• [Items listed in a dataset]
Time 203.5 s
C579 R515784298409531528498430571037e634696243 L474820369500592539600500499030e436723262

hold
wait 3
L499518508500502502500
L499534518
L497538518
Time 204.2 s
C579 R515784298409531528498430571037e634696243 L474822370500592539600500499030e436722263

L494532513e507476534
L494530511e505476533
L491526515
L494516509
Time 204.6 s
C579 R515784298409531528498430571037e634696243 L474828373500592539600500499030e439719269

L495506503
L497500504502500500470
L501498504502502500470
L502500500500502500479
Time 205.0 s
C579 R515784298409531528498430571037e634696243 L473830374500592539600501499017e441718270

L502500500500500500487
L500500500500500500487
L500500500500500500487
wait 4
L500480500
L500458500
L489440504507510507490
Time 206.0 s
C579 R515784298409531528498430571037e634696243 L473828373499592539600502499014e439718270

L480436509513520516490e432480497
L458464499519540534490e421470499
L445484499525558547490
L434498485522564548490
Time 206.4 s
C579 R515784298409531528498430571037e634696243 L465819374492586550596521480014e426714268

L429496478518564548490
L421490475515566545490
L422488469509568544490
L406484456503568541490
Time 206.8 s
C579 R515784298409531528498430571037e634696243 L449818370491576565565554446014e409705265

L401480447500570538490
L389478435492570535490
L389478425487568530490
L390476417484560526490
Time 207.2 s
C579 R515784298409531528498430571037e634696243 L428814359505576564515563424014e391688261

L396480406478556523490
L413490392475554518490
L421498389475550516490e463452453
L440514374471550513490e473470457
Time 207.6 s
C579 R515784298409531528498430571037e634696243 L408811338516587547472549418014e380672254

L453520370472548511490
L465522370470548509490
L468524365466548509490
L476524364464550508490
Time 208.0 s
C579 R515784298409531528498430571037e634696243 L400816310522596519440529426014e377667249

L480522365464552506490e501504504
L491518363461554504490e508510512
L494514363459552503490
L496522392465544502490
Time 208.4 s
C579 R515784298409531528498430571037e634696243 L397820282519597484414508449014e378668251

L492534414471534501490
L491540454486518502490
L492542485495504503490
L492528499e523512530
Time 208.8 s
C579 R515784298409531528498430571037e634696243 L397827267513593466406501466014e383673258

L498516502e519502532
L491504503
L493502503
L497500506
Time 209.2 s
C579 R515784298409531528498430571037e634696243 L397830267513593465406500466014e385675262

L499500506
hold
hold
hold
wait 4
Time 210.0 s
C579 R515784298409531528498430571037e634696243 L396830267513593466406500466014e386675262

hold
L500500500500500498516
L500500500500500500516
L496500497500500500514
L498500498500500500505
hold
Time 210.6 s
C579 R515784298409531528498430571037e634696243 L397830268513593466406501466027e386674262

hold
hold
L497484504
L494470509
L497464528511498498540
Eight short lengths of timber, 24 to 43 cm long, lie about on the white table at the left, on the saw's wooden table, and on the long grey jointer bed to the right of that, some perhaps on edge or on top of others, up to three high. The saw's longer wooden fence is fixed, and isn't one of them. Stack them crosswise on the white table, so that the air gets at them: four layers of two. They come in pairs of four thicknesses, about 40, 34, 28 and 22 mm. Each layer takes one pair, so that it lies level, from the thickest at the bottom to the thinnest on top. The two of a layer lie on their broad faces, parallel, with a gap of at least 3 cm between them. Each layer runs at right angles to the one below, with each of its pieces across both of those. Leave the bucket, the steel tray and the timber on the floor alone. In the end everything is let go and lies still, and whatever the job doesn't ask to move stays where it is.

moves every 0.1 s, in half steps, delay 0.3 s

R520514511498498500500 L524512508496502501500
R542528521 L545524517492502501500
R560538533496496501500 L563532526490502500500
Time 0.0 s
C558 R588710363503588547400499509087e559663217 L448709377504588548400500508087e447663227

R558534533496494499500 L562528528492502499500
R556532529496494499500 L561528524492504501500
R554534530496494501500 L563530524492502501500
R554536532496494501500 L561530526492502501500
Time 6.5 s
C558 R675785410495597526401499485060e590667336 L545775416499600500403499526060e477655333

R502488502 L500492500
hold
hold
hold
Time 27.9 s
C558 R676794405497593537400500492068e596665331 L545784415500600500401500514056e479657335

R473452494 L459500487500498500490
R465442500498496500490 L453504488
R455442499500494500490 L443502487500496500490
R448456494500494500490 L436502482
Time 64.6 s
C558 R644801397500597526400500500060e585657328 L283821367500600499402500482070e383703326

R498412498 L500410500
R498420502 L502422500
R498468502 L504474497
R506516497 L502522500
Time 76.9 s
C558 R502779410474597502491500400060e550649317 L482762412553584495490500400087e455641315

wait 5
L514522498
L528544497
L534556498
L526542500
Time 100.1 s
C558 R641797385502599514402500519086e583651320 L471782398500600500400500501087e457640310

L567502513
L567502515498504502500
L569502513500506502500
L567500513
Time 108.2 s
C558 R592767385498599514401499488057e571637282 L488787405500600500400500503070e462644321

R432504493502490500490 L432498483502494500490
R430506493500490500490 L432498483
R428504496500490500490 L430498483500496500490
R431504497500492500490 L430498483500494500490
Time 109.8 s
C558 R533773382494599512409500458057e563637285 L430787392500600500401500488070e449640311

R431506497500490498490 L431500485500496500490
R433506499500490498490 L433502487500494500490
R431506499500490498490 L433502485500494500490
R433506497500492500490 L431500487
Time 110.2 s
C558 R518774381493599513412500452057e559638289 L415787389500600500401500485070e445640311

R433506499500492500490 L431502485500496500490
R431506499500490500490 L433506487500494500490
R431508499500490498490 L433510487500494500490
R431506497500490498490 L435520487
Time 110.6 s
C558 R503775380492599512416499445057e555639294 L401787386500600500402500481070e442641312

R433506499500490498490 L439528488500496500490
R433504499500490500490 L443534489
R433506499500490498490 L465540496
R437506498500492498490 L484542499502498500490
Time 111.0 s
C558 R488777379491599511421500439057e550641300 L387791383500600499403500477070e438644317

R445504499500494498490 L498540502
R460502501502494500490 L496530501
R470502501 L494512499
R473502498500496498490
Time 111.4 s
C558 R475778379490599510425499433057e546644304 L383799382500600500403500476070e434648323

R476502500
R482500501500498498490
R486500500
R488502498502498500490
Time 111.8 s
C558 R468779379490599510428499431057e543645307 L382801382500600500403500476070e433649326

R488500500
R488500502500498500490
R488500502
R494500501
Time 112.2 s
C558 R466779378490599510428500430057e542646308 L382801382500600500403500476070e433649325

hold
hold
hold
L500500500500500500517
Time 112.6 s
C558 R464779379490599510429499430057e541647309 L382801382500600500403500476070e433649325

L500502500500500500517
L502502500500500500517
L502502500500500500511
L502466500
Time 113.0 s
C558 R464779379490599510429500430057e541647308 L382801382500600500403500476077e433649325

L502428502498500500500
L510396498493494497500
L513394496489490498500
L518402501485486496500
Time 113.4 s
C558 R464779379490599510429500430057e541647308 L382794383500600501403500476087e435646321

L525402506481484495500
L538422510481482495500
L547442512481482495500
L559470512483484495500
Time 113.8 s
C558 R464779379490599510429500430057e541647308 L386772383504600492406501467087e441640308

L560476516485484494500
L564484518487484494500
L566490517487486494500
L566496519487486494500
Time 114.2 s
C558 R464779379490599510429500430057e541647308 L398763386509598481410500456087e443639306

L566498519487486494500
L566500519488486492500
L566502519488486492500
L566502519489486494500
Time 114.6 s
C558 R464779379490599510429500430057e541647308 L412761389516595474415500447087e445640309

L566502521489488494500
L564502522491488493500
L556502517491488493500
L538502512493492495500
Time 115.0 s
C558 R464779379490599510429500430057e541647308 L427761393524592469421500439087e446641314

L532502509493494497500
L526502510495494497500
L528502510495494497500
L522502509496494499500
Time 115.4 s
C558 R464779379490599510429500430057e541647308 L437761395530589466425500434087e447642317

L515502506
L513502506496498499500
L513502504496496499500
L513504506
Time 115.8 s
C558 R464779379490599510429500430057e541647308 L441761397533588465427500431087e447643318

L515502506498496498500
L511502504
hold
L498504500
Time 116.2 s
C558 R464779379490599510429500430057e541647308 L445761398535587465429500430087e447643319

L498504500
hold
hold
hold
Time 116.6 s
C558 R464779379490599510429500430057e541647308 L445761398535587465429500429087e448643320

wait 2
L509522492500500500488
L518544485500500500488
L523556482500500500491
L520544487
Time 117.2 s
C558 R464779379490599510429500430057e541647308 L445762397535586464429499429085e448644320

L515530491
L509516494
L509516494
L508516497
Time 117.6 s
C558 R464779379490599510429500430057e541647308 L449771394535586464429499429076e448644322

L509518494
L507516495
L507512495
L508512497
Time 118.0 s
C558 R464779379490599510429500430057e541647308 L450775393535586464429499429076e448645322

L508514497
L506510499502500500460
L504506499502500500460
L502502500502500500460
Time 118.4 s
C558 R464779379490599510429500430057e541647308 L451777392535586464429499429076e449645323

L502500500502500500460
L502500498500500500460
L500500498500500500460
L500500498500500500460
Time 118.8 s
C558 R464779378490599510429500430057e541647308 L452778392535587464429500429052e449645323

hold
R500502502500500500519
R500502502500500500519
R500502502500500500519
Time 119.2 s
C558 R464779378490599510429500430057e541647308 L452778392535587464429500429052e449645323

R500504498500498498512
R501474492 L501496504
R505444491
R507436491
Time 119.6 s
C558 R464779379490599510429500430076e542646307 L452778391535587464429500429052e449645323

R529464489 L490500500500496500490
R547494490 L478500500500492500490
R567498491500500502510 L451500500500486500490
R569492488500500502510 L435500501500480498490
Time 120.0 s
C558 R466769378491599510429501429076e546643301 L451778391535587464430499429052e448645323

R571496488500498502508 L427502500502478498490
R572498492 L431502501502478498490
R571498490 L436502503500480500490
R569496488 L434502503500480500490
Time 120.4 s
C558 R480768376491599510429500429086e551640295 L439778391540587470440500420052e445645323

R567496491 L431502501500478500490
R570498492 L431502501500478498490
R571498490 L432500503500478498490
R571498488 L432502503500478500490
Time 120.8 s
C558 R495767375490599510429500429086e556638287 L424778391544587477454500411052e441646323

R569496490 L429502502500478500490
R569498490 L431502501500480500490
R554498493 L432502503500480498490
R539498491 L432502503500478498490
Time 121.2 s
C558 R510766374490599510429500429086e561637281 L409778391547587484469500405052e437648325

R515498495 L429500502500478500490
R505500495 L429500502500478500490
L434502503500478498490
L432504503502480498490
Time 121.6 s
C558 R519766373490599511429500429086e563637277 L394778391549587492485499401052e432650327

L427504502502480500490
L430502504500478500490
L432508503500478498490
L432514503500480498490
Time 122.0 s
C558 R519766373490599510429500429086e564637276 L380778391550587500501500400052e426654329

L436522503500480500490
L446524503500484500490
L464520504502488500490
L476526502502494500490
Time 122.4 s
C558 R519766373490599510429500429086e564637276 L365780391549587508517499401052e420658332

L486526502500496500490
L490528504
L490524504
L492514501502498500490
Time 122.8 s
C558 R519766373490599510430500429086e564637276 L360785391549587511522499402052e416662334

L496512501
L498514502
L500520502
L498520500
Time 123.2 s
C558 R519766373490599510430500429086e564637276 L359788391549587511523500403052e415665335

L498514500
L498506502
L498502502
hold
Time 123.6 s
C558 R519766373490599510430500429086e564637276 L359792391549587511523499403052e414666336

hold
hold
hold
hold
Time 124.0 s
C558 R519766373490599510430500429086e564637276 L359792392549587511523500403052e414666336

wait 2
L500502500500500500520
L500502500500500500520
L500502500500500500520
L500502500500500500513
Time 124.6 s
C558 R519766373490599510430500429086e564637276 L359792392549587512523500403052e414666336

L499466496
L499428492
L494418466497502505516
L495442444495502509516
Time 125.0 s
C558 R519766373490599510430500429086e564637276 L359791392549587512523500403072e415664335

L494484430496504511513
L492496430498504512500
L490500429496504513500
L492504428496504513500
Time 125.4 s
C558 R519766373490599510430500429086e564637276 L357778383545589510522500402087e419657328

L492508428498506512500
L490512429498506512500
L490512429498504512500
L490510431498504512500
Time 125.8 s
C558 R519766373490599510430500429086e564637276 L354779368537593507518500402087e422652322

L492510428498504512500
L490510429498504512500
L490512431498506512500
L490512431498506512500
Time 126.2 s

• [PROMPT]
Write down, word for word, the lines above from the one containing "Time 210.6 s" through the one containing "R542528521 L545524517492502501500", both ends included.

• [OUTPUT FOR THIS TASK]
Time 210.6 s
C579 R515784298409531528498430571037e634696243 L397830268513593466406501466027e386674262

hold
hold
L497484504
L494470509
L497464528511498498540
Eight short lengths of timber, 24 to 43 cm long, lie about on the white table at the left, on the saw's wooden table, and on the long grey jointer bed to the right of that, some perhaps on edge or on top of others, up to three high. The saw's longer wooden fence is fixed, and isn't one of them. Stack them crosswise on the white table, so that the air gets at them: four layers of two. They come in pairs of four thicknesses, about 40, 34, 28 and 22 mm. Each layer takes one pair, so that it lies level, from the thickest at the bottom to the thinnest on top. The two of a layer lie on their broad faces, parallel, with a gap of at least 3 cm between them. Each layer runs at right angles to the one below, with each of its pieces across both of those. Leave the bucket, the steel tray and the timber on the floor alone. In the end everything is let go and lies still, and whatever the job doesn't ask to move stays where it is.

moves every 0.1 s, in half steps, delay 0.3 s

R520514511498498500500 L524512508496502501500
R542528521 L545524517492502501500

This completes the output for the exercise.